A propósito de “Patria y vida”

En una lectura de poesía, en La Habana, circa 1997.

Sarah Moreno, periodista de El Nuevo Herald, me invitó —junto a un grupo de intelectuales cubanos— a responder unas preguntas relacionadas con la reacción del régimen de la isla a “Patria y vida”. En vista de que me extendí demasiado para una entrevista coral, publico por acá el intercambio.

Sarah Moreno: Uno de los ataques que ha usado el gobierno cubano y sus representantes es sacar la raza de Yotuel Romero, y llamarlo “negrito limpiabotas” y “jinetero”. Me interesa tu opinión sobre este tema y poner un poco en contexto para quienes no son cubanos la discriminación que viven los negros cubanos en la actualidad. 

Alexis Romay: Vayamos por partes: el castrismo, desde sus inicios ha sido un régimen racista, sexista, homófobo y, simultáneamente, poseedor de un inmenso talento para vender —dentro y fuera de la isla— un producto específico: la “Revolución Cubana”, así con mayúsculas. Creo que su único cambio radical ha sido en materia lingüística y en el campo de la propaganda. (Sirva de ejemplo el hecho de que aún muchos de sus detractores, para marcar un antes y un después, se refieran “al triunfo de la Revolución” o que gran parte de la prensa internacional todavía use el título de “presidente” al hablar de Fidel Castro, Raúl Castro o su delfín, Miguel Díaz Canel). Por cierto, ese “negrito”, endilgado a un hombre hecho y derecho que pone el pecho —simbólica y literalmente— para reemplazar el funesto “patria o muerte” con “patria y vida”, recuerda al término racista “boy”, usado, en inglés, por los supremacistas blancos estadounidenses para referirse a los afroamericanos y negros de este país. Cuando no te quitan la humanidad, te infantilizan. Y, si pueden hacer ambas a la vez, se quedan más felices.  

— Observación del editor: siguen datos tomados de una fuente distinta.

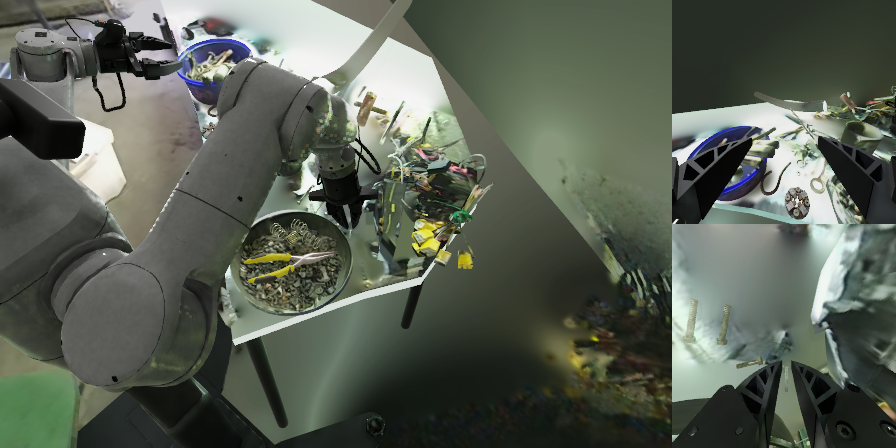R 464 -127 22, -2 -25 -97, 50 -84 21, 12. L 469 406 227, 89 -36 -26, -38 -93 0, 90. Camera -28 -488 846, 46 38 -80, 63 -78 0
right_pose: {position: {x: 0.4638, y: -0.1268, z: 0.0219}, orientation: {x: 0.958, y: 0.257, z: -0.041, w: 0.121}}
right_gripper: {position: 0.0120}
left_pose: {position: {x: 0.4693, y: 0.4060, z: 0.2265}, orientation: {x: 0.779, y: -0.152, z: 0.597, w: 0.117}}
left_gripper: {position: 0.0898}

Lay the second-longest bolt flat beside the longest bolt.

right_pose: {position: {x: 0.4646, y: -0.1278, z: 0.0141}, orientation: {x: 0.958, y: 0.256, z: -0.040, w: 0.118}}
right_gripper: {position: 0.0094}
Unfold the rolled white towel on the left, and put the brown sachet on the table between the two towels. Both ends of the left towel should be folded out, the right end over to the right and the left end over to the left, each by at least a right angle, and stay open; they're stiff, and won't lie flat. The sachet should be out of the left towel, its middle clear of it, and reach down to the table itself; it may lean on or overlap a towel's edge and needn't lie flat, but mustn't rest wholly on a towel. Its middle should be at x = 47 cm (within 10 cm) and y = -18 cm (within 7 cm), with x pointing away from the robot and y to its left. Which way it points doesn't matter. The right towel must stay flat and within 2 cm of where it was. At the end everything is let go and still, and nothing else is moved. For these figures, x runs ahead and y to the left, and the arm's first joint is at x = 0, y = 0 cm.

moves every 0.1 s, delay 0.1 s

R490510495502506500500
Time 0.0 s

Hago este preámbulo pues no tengo recuerdos de mi vida anteriores a la primera vez en que me lavaran el cerebro con ese cuento de la buena pipa. Durante toda mi infancia, crecí sabiendo que, si no fuera por Fidel —porque insistían en que usara su nombre de pila, que el apellido castrador creaba distancia—, mi destino estaría por siempre conectado al betún y el cepillo. Entiéndase que no denigro la profesión de zapatero o limpiabotas; la denigraban —y aún lo hacen— quiénes me la presentaban cual círculo del infierno dantesco. Fíjate si eso de asustarnos a los cubanos negros y mestizos con aquello de que sin Castro seríamos limpiabotas es sistémico y más viejo que el hambre que lo incluí en “Apuntes en blanco y negro”, un ensayo publicado en 2009 en la revista Caleta, gracias a la gestión de Enrique Del Risco, editor de aquel número especial dedicado a Cuba.

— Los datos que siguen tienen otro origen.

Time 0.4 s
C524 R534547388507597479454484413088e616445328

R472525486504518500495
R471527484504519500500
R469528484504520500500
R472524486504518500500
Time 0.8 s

Ese racismo revolucionario me ha acompañado desde que tuve uso de razón: mi padre biológico —quien ocupara una variedad de cargos de alto rango en la diplomacia cubana— se separó de mi madre durante su embarazo porque su familia “no quería hacer trenzas” y no les hacía ninguna gracia criar al negrito. (Ya que estamos: Romay es mi apellido materno; el paterno lo usé en mi escritura hasta 1998 y me lo extirpé —ya sé que suena melodramático— al obtener la ciudadanía estadounidense hace unos 15 años).

Seguimos: en la universidad, el padre de mi novia —otro comunista declarado que pasaba por blanco, como mi padre biológico— prohibió nuestra relación por igual motivo. No en balde, mi primera novela —que, a pesar de lo que piensan muchos de sus lectores, no es autobiográfica— tiene de protagonista a un joven cubano que comparte conmigo generación y raza y malvive con su sueldo de profesor de secundaria, mientras es acosado por la policía, que lo tilda de «ciudadano con características», el eufemismo que usaban conmigo, a diario, desde el patrullero para llamar «a la planta» y verificar si yo —o el protagonista de Salidas de emergencia— le debía cuentas a la justicia. Esto jamás lo hicieron con mis amigos blancos, a quienes ni les pedían el carné de identidad.

Uso estos ejemplos anecdóticos pues los sufrí en carne propia y ni los perdono ni los olvido. Pero de racismo estructural está llena la historia del totalitarismo cubano. Esa “deuda de gratitud”, ese “impuesto revolucionario” que se nos aplica a los afrodescendientes de la isla es de una crueldad sin límites.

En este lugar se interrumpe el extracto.